Conversion from an ExpressionSlim to an Expression is completely symmetric and uses an InvertedTypeSpace to convert slim reflection objects back to their System.Reflection counterparts. This part can be controlled via an IReflectionProvider which can be used to cache expensive reflection operations or to perform binding redirect decisions (e.g. an AssemblySlim's name can be rewritten prior to applying an Assembly.Load to get an Assembly object back) but also to rewrite type names. Finally, an IExpressionFactory is used to construct expressions. For this, an UnsafeExpressionFactory can be used to bypass some of the checks in System.Linq.Expressions (after evaluating the safety implications - invalid trees may result in invalid IL code generation that destabilizes the CLR runtime - versus the performance gains).

A typical diagram of conversions looks as follows:

Expression -> ExpressionSlim -> Bonsai JSON
Bonsai JSON -> ExpressionSlim -> Expression

where additional rewrites can take place in any of the "domains" by leveraging expression visitors.


Types in this library are inherently recursive and support visitors:

  • ExpressionSlim supports an ExpressionSlimVisitor, in a way completely analogous to ExpressionVisitor.
  • TypeSlim supports a TypeSlimVisitor which visits the structure of the type (e.g. List<int[]> will visit List<T>, int[], int).

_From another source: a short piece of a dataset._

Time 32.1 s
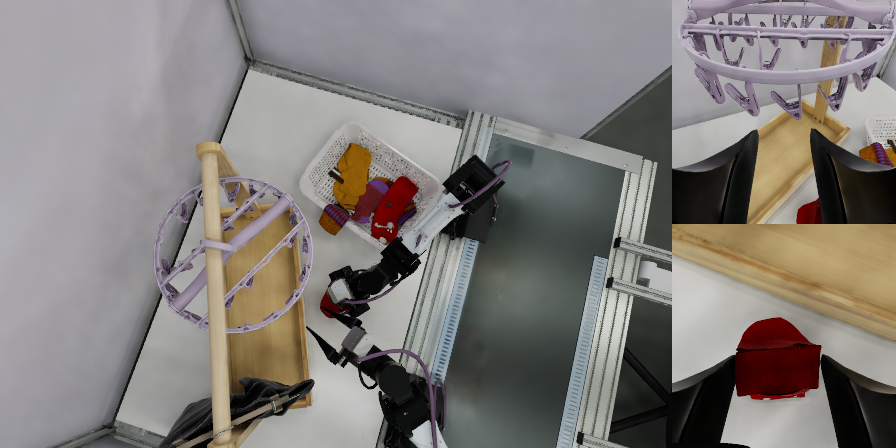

Generic variants are provided as well, supporting conversions to other types. A concrete example of such uses are the visitors implementing ToCSharp() on both ExpressionSlim and TypeSlim. These methods are used for debugging and diagnostic purposes only and provide a best-effort C#-like string representation of objects such as types and Bonsai expression trees. The implementation of these is done via visitors that convert to string.

Note: The ToCSharpString methods aren't particularly fast or memory-efficient because they rely on string concatenation (rather than using a StringBuilder). These are only provided for diagnostic purposes and provide a sample use of the generic visitors.

Similarly, the implementation of conversions between Slim and non-Slim variants of types is often carried out using generic visitors as well. For example, the conversion from TypeSlim to Type is implemented by means of a TypeSlimVisitor<Type>.